Rural people have been “beaten down a lot,” she said. “Many feel there is no hope, so why raise the issue, who can help, what can change when nothing improved the last time?”
It has long been my feeling that the stress of today is more insidious than that we experienced in the ’80s and early ’90s. Then, the stress was mainly financial and you could often do something to take control of your life even though in too many cases that taking control involved leaving the farm.
Today, coupled with the financial stress which again we might be able to control in some fashion, we also have the stresses of rural living brought about by purely external factors – things being done to us and to our communities – elevators, schools and hospitals and rail lines closing, longer distances for help and to deliver our products, poorer roads, children leaving home to be educated and not coming back because there is nothing to come back for.
Gerrard agreed with that assessment, saying that much control has been removed from individuals and “the scope for positive action is much more restricted.”

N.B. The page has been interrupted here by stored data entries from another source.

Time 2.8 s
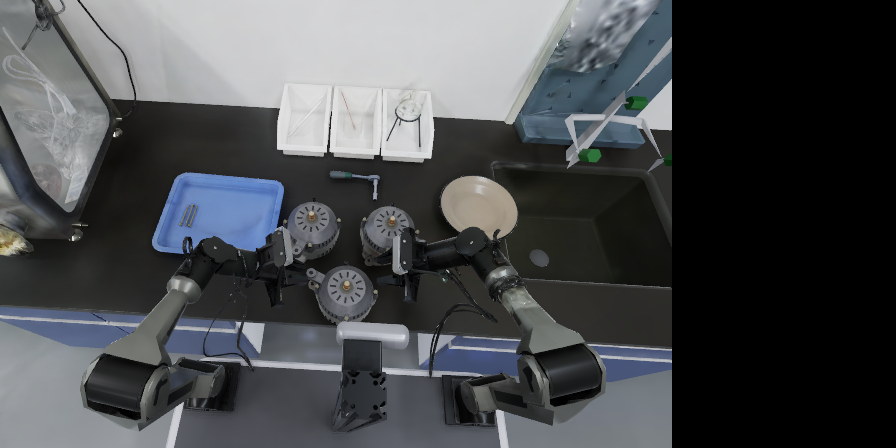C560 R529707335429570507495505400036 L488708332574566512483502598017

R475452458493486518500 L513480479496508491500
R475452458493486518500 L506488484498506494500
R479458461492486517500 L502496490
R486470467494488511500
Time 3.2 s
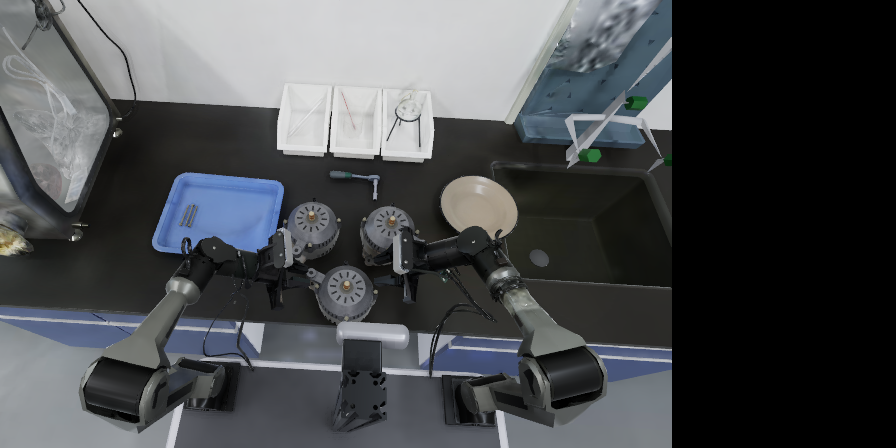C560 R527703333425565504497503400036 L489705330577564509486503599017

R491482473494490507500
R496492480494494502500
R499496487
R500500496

Along with this, she said, many people are afraid to speak up about the situation, fearing that they will be blamed, told that they are not smart, or are poor managers who should have been weeded out the first time around.
Blaming the victim is easy.
What we all in rural areas have to remember is that in one sense or another we have all been victims of rapid change, much of which has been out of our control, and that if we are feeling bad about the situation we are probably not alone and it is not our fault.